Show is Better than Tell
In computer instruction, show works better than tell when it comes to both classroom materials and teaching style. That's especially true for students with learning disabilities or limited English proficiency. Learn what technology teachers who work with students with special needs have to say about illustration-based classroom materials for all kids.
I began to see the potential of illustration-based materials while teaching community-college computer classes. Students picked up concepts quickly when I walked them through tasks using a display projector and screen. When I skimped on the visuals, however, they got confused. Also, I noticed that the less I talked, the more students remembered. That gave me an idea: Why not create computer how-to books based on the "few words, many pictures" method?
So, I wrote some books about Web topics; the books featured large pictures, step-by-step tasks, and minimal text. Then, I started a company to publish them. We needed a way to get the word out, so we allowed people to download them for free. Within six months, more than 50,000 e-books had been downloaded.

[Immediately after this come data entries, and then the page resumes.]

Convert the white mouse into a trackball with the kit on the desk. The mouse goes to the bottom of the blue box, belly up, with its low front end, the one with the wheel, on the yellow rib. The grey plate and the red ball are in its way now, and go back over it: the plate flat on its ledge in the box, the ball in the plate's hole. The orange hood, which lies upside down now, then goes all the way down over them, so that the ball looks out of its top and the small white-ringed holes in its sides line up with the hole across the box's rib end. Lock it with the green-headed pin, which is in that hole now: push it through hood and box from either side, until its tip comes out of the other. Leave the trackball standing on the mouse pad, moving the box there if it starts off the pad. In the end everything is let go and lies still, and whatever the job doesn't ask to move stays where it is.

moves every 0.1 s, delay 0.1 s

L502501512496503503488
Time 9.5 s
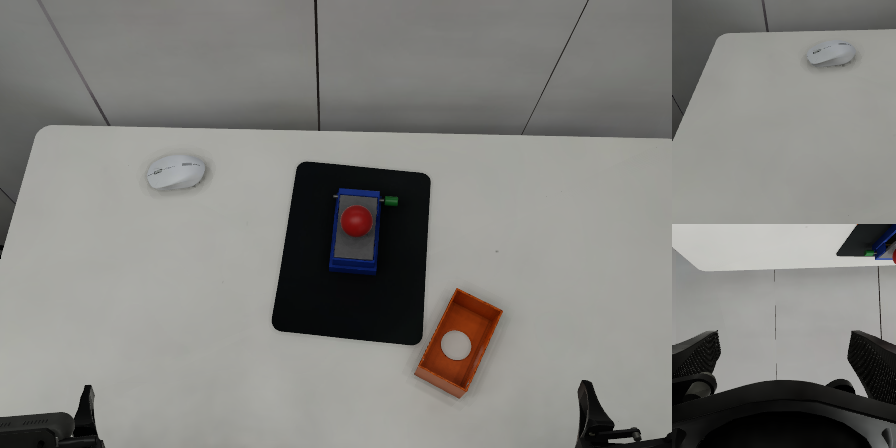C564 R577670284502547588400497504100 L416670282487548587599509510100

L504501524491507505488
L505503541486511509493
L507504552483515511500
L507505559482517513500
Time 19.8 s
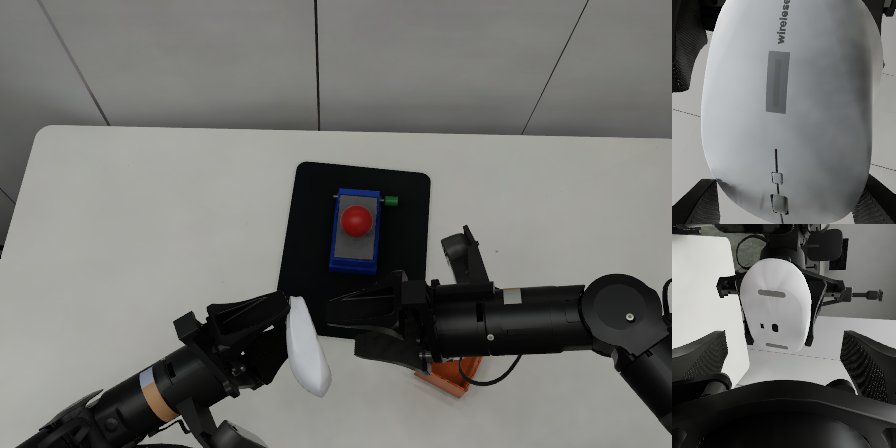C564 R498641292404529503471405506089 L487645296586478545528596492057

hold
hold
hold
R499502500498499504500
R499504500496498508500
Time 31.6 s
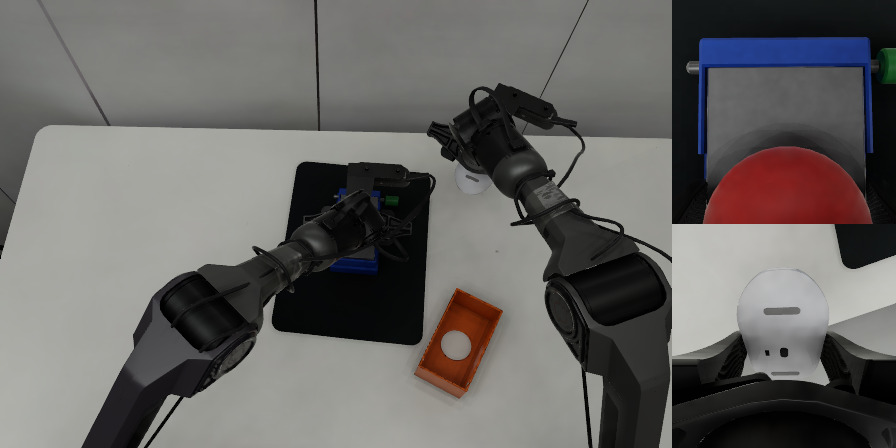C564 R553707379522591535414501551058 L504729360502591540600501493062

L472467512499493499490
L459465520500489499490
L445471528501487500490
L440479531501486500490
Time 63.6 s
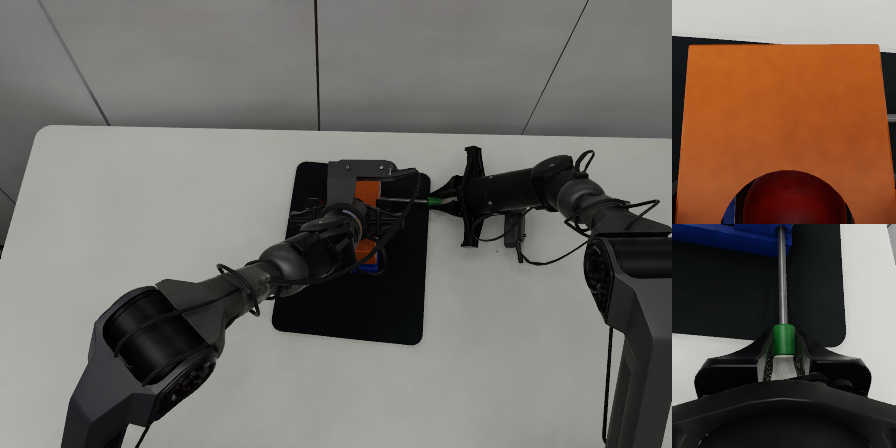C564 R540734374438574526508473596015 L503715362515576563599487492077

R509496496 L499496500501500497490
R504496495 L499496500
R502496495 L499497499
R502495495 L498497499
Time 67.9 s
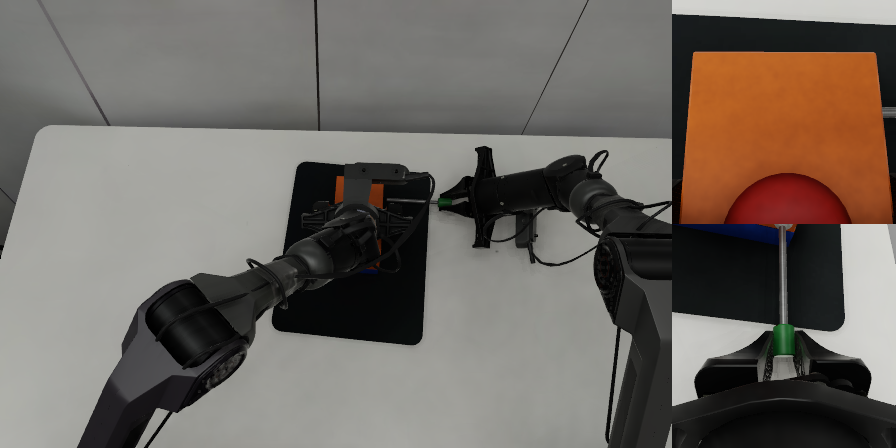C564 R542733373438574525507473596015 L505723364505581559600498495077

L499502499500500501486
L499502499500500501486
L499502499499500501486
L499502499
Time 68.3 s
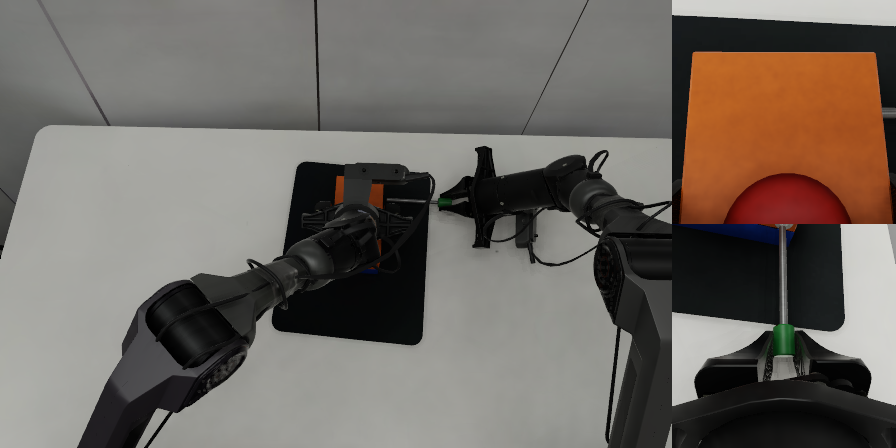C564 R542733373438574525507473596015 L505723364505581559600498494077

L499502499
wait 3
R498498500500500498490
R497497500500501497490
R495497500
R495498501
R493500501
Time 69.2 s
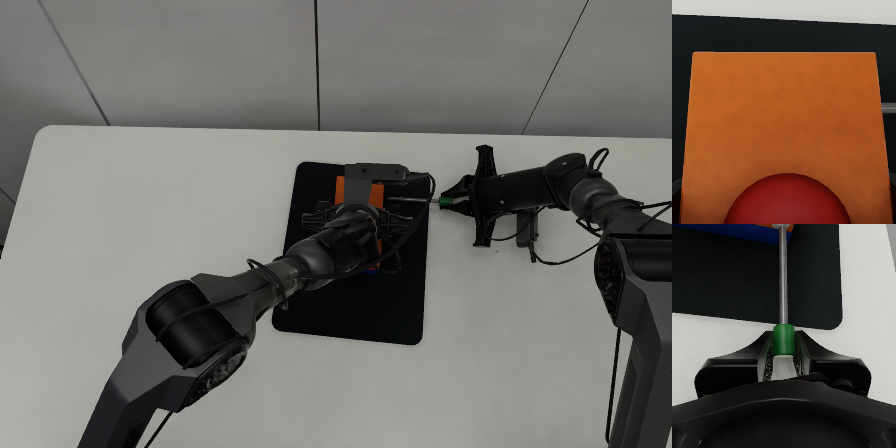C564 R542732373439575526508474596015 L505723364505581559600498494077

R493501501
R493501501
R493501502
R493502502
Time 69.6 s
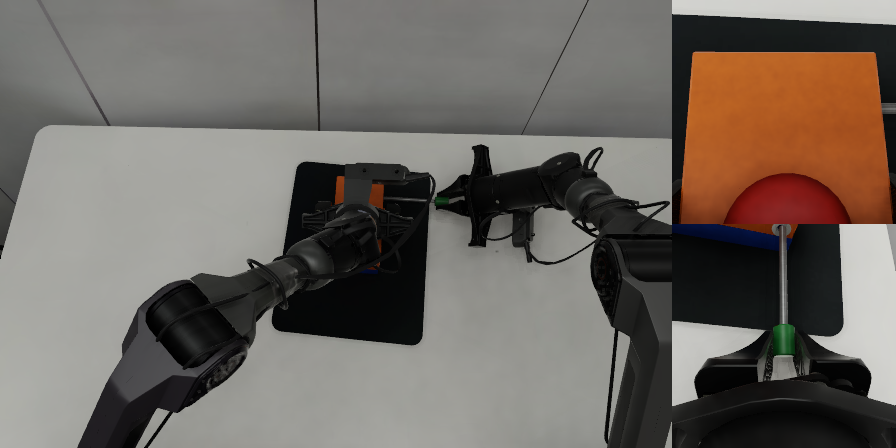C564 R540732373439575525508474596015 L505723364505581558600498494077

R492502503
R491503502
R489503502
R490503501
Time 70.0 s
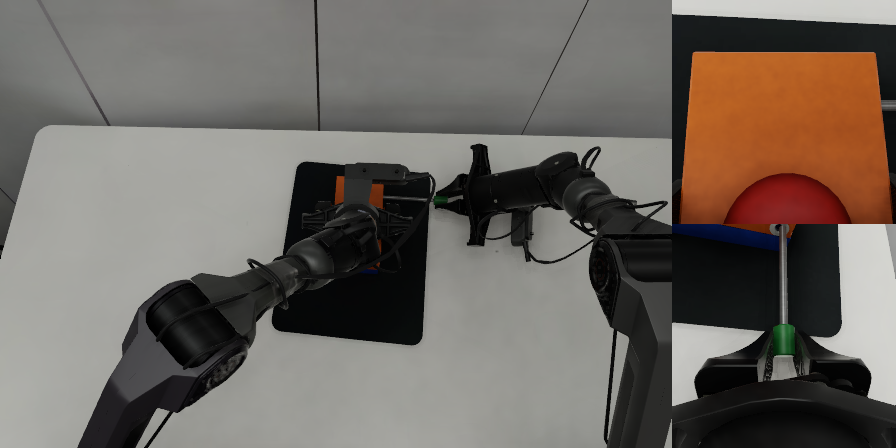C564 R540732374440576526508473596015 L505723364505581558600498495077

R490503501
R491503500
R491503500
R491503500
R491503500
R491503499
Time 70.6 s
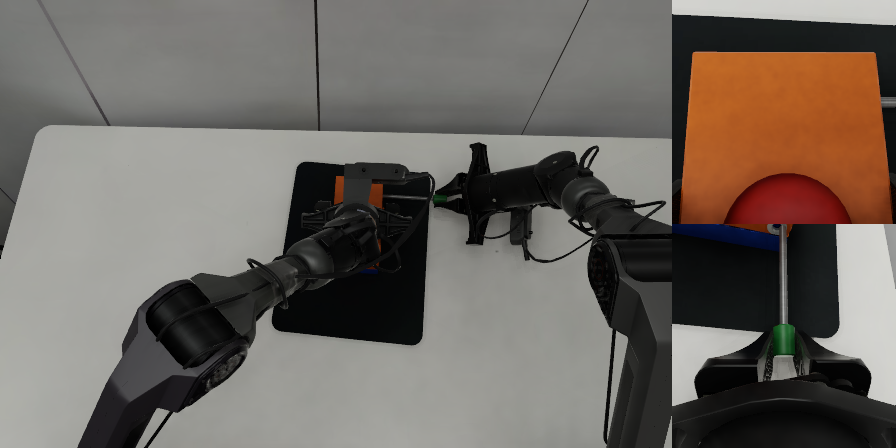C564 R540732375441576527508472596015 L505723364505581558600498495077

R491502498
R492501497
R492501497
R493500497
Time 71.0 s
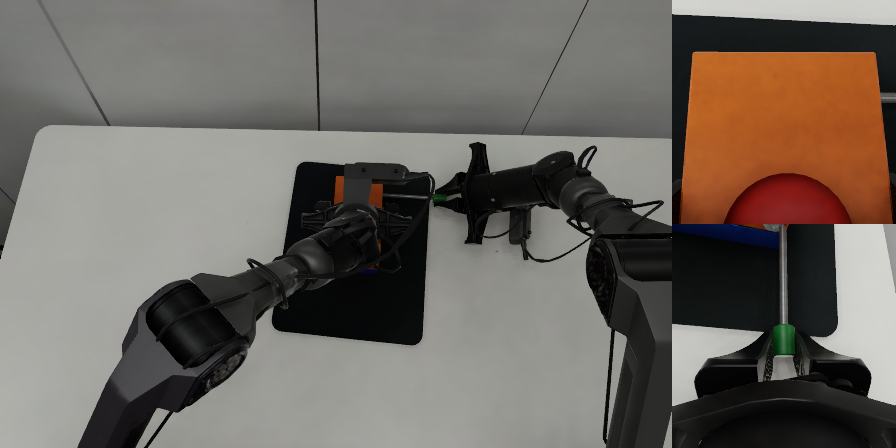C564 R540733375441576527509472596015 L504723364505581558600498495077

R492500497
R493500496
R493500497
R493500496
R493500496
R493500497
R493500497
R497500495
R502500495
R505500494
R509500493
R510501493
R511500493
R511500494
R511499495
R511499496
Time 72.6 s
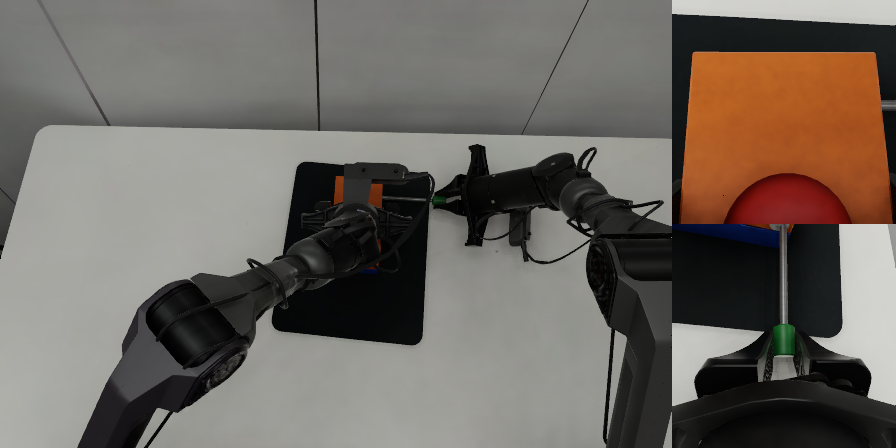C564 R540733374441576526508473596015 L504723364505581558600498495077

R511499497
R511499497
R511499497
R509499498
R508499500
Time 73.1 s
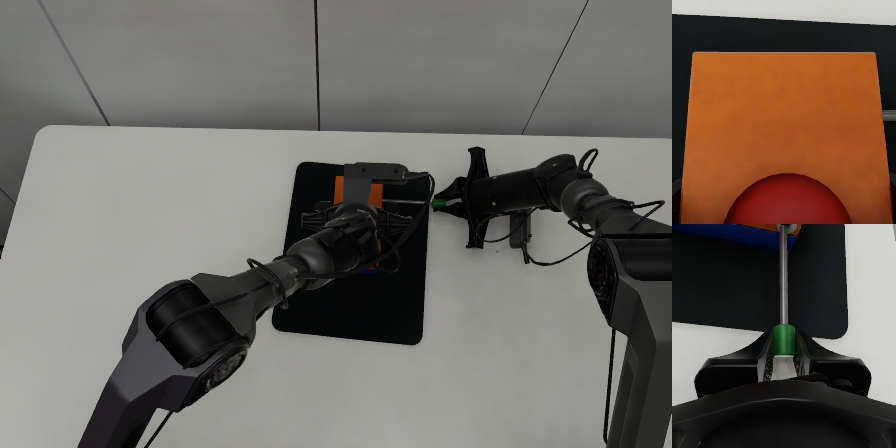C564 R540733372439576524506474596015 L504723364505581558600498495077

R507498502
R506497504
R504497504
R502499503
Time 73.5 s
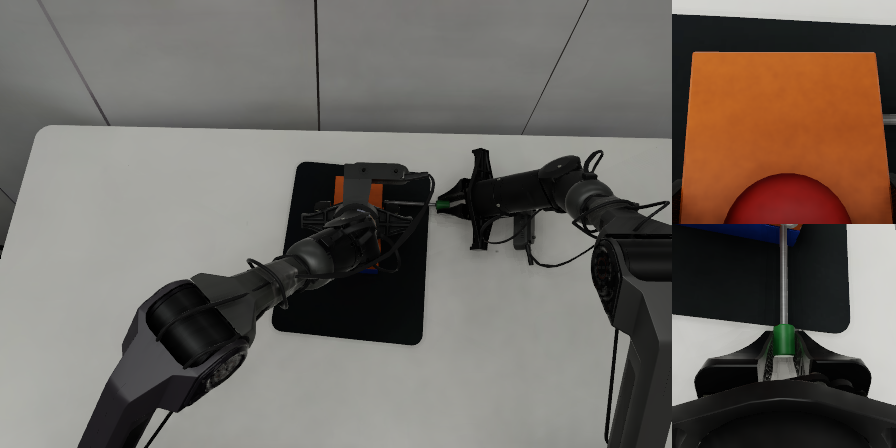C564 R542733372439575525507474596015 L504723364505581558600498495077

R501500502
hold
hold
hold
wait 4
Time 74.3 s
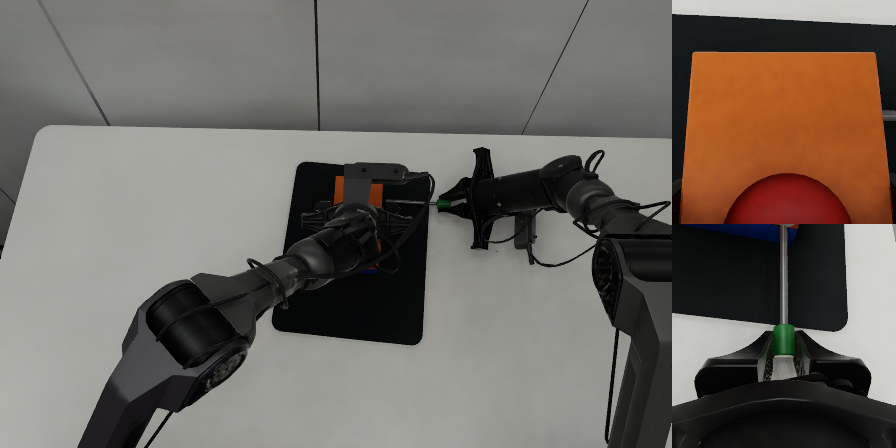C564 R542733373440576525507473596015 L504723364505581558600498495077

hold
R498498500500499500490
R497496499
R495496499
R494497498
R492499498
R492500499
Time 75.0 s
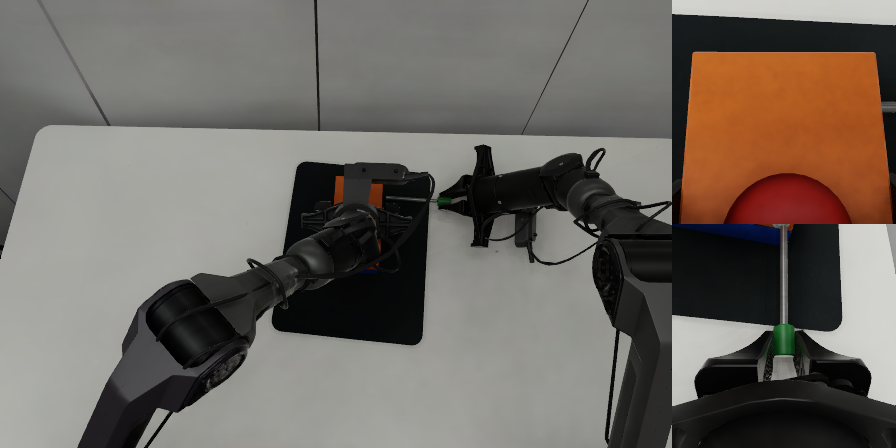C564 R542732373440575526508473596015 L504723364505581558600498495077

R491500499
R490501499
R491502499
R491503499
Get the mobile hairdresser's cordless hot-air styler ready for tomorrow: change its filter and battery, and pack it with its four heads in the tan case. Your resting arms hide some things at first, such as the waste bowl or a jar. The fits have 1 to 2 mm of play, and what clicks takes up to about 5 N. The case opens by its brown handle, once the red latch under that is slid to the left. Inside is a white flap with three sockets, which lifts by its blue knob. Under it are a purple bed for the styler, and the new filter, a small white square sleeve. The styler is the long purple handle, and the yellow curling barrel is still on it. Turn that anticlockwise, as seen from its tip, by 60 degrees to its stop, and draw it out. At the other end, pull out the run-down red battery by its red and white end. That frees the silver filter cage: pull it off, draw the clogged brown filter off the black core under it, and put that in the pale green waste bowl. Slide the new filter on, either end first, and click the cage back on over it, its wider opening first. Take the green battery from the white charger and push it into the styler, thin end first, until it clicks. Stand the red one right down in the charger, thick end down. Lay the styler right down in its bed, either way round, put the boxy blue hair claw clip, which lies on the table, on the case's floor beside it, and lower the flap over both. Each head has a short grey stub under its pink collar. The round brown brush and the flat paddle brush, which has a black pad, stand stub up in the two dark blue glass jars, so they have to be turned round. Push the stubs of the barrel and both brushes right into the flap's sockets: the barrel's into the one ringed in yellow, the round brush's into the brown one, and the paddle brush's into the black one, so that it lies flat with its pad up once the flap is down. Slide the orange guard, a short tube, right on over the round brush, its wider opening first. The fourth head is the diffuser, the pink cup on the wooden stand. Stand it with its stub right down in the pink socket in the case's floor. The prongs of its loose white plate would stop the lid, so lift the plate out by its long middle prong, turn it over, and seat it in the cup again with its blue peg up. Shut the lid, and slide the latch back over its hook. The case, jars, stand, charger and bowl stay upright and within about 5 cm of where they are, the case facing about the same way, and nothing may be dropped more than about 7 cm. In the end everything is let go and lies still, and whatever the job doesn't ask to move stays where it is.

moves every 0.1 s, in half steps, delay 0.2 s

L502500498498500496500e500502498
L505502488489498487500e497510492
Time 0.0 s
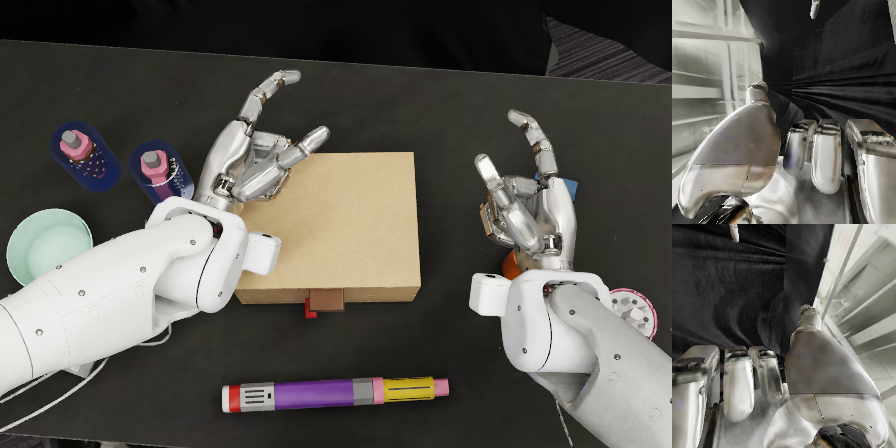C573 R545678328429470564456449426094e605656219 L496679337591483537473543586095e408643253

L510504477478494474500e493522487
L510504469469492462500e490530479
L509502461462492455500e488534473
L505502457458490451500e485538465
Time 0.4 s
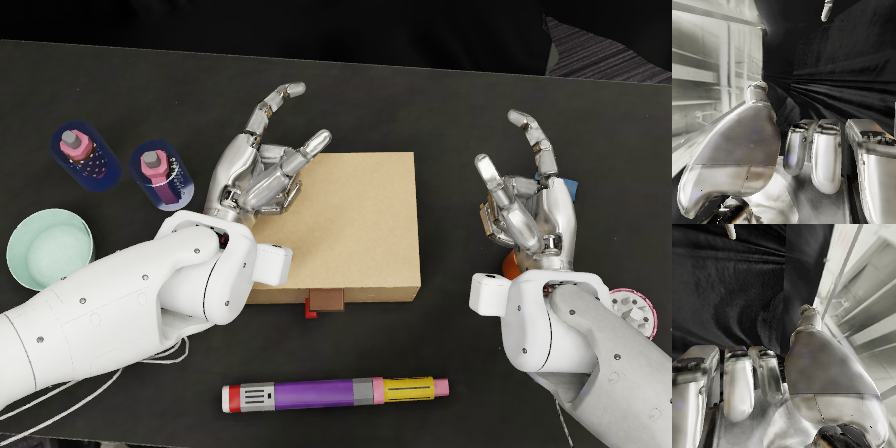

What surprised us, though, was the number of thank-you e-mails we received from people with dyslexia and other learning disabilities. "These are the only books she can use," wrote one mother of a daughter with dyslexia. Judging from the number of e-mails we got with such comments as "Thank you too many!," the books also were popular among people with low English proficiency!
FEATURES OF AN LD/ESL-FRIENDLY TEXTBOOK
Based on those responses, we applied for a U.S. Department of Education (DOE) grant to develop a computer textbook for students with learning disabilities (LD) and students learning English as a second language (ESL).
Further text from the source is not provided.